Papillomavirus E2 induces senescence in HPV-positive cells via pRB- and p21(CIP)-dependent pathways

Abstract

A hallmark of human papillomavirus (HPV) associated carcinogenesis is the integration of the viral DNA into the cellular genome, usually accompanied by the loss of expression of the viral E2 gene. E2 binds to and represses the viral promoter directing expression of the E6 and E7 oncogenes. The re-introduction and expression of exogenous E2 in HPV-positive cancer cells results in cellular growth arrest, while growth in the context of exogenous E2 can be restored through the expression of exogenous E6 and E7. Here we examine the individual contributions of the viral E6 and E7 genes to this phenotype. E6 alone displays moderate activity, whereas both E7 and adenovirus E1A display high activity in reversing E2-mediated cellular growth suppression. Using defined mutants of E7 and E1A, we show that an intact retinoblastoma interaction domain is required for this function. In addition, we show that the E2-mediated growth arrest of HPV-positive cells results in cellular senescence, and implicate the cyclin/cdk inhibitor p21(CIP) as a downstream E2 effector in this phenotype.

Fig. 1. E2-mediated senescence in HPV-positive cell lines. HeLa, U2OS, C33A and Caski cells were co-transfected with expression vectors for the neo resistance gene and either expression vectors for BPV E2-TA, BPV E2-TR or HPV18 E2 or empty SVE vector (vector alone). At 20 days post-selection, the cells were stained for the senescence-specific β-galactosidase marker (SA-βGal) as described in Materials and methods.

Fig. 2. A functional E2 transactivation function is required for senescence induction. HeLa cells were co-transfected with a neomycin selection plasmid and either empty SVE vector (A) or expression vectors for wild-type HPV16 E2 (B), or the mutant HPV16 E2 proteins E39A or I73A (C and D). Senescence-specific staining was performed as described in the legend to Figure 3.

Fig. 3. Viral oncoproteins counteract E2-mediated senescence in HeLa cells. (A) HeLa cells were co-transfected with the neomycin plasmid and BPV E2-TA, either alone (1) or in the presence of wild-type 12S E1A (2), wild-type HPV16 E7 (3), the mutant ΔDLYC E7 (4), wild-type HPV16 E6 (5) or both HPV16 E6 and E7 (6). The cells were selected and stained for SA-βGal activity as described in Figure 1. (B) Cells that assumed the senescence-specific morphology were counted on days (d) 5, 7 and 9 post-selection. Three random fields were counted and averaged for each data point; the standard deviations are as indicated. Each field contained a minimum of 50 cells. The data are expressed as percent enlarged cells relative to total cell number.

Fig. 4. Induction of the cyclin/cdk inhibitor p21^CIP correlates with E2-mediated senescence. (A) HeLa cells were co-transfected with a puromycin selection plasmid and either E2-TA or E2-TR expression vectors. On the next day, the cells were split and placed under puromycin selection (0.4 µg/ml). At days 1–14 post-selection, the cells were harvested for preparation of whole-cell lysates and 50 µg of protein were separated by 12.5% SDS–PAGE. Expression of the p21^CIP protein as well as of p16^INK4A was detected by western blot analysis. (B) HeLa cells were co-transfected with the puromycin resistance plasmid and expression vectors for either BPV E2-TA, BPV E2-TR, HPV18 E2, HPV16 E2 and the two HPV16 E2 mutant proteins I73A and E39A. p21^CIP protein levels were measured on day 3 post-selection as described in (A).
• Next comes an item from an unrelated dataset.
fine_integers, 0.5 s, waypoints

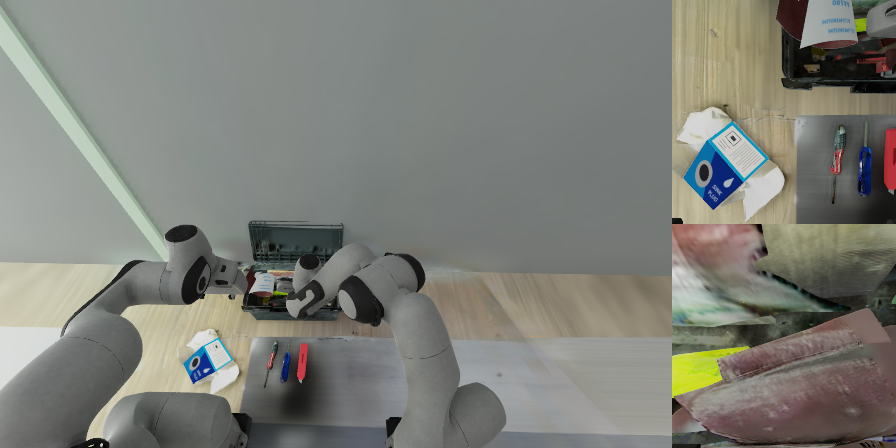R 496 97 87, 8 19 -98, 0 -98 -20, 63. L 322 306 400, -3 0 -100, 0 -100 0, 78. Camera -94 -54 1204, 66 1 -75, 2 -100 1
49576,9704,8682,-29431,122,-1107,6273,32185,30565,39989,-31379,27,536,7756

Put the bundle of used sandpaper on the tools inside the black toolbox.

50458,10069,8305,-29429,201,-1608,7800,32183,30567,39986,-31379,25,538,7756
Fig. 5. Expression of p21^CIP causes HeLa cell senescence in the absence of E2. (A) HeLa cells were transfected with the indicated expression vectors using either empty or p21^CIP-expressing RSV vector as well as neo^R plasmid. Two independent experiments are shown, in which the percentage of cells exhibiting the flat cell, senescent morphology was determined at 7 days. The data are expressed as percent flat cells relative to the total cell number. Three random fields were quantitated and averaged; the standard deviations are indicated. Each field contained a minimum of 100 cells. (B) In the same experiment, the SA-βGal-positive cells were counted over an area of 6 cm² at 15 days post-transfection. The average from the two independent experiments is shown by the bars, with the individual data indicated at the top.

Fig. 6. Microinjection of antisense p21^CIP oligonucleotides inhibits E2-mediated HeLa cell senescence. (A) Cells were left uninjected or injected cytoplasmically with E2-TA plasmid alone or in the presense of α-p21^CIP or control morpholino oligonucleotides. FITC-conjugated dextran served as a co-injection marker (left panel). Imaging was performed on day 7 post-injection. (B) Cells exhibiting the enlarged phenotype were counted on day 8 and are expressed as a percentage of the total imaged cells.